Pantau - Pemerintah mempertajam sasaran Program Makan Bergizi Gratis (MBG) dengan memprioritaskan ibu hamil, ibu menyusui, balita, serta masyarakat di daerah tertinggal, terdepan, dan terluar (3T) guna mempercepat penurunan stunting dan meningkatkan kualitas sumber daya manusia.
Menteri Koordinator Bidang Pangan Zulkifli Hasan mengatakan kebijakan tersebut diputuskan dalam Rapat Koordinasi Tingkat Menteri sebagai bagian dari evaluasi menyeluruh terhadap pelaksanaan program.
Zulhas mengungkapkan, "MBG harus hadir lebih dulu kepada mereka yang paling membutuhkan.
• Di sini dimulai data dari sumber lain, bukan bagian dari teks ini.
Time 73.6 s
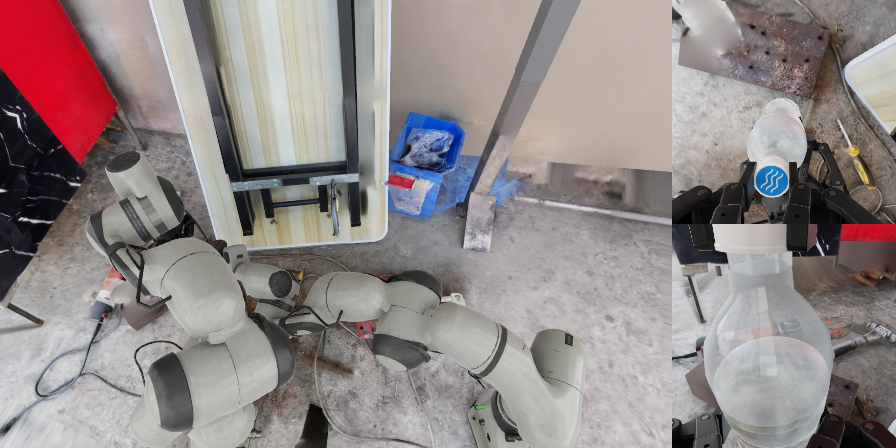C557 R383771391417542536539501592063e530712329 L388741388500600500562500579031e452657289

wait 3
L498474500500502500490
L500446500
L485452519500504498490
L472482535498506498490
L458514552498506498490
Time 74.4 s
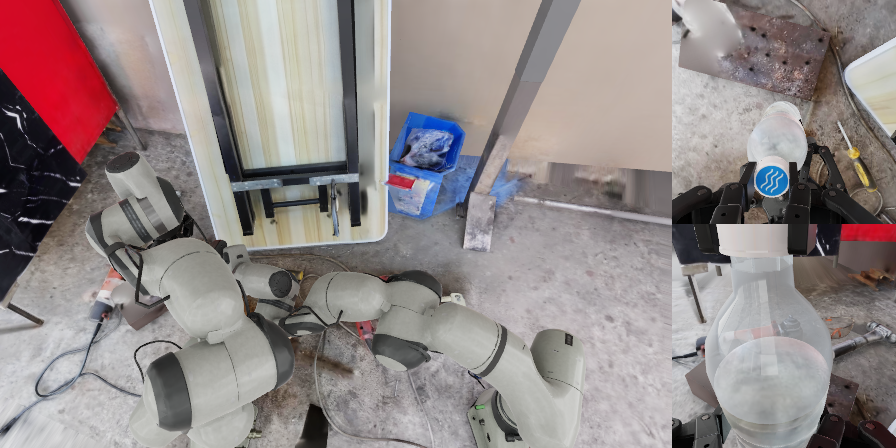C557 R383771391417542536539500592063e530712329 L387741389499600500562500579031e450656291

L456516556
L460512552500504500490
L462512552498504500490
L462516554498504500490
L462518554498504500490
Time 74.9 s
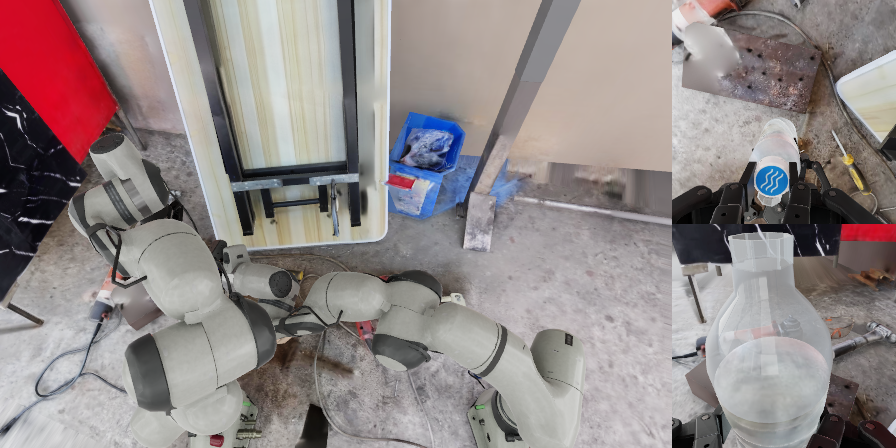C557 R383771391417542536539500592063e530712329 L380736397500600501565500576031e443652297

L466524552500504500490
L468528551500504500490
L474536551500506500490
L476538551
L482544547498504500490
Karena itu kita melakukan penajaman sasaran sekaligus memperkuat tata kelola agar anggaran negara benar-benar memberikan manfaat maksimal."
Fokus Percepatan di Daerah 3T
Pemerintah mencatat masih terdapat sekitar 11,15 juta ibu hamil, ibu menyusui, dan balita yang belum menerima manfaat Program MBG.
Kelompok tersebut menjadi prioritas karena dinilai berperan penting dalam percepatan penurunan stunting sejak dini.
Pemerintah juga mempercepat operasional 352 Satuan Pelayanan Pemenuhan Gizi (SPPG) di wilayah 3T yang tersebar di delapan provinsi dengan prevalensi stunting tertinggi.
Selain itu, pemerintah menyiapkan skema indeks kemahalan bahan baku dan insentif sewa SPPG agar pelaksanaan program di wilayah terpencil berjalan optimal.
Zulhas mengatakan, "Prioritas kita sekarang SPPG di daerah 3T. Sebagian besar pendataannya sudah selesai dan kita targetkan minggu ini bisa dituntaskan, termasuk untuk wilayah Papua, Nusa Tenggara Timur, dan Maluku."
BGN Percepat Aktivasi SPPG
Zulhas menambahkan, "Kita ingin memastikan masyarakat di wilayah 3T juga mendapatkan pelayanan MBG dengan baik."
Sebelumnya, Badan Gizi Nasional (BGN) mempercepat pembangunan dan aktivasi SPPG di wilayah 3T dengan target penyelesaian dalam satu pekan.
Kepala BGN Sudaryono mengungkapkan, "Wilayah Papua, NTT, Nias, Maluku, Maluku Utara, dan daerah-daerah yang jauh menjadi prioritas karena masyarakat di sana sangat membutuhkan. Arahan Bapak Menko Pangan bersama seluruh kementerian dan lembaga adalah memastikan pelaksanaannya berjalan cepat, tepat sasaran, dan terkoordinasi dengan baik."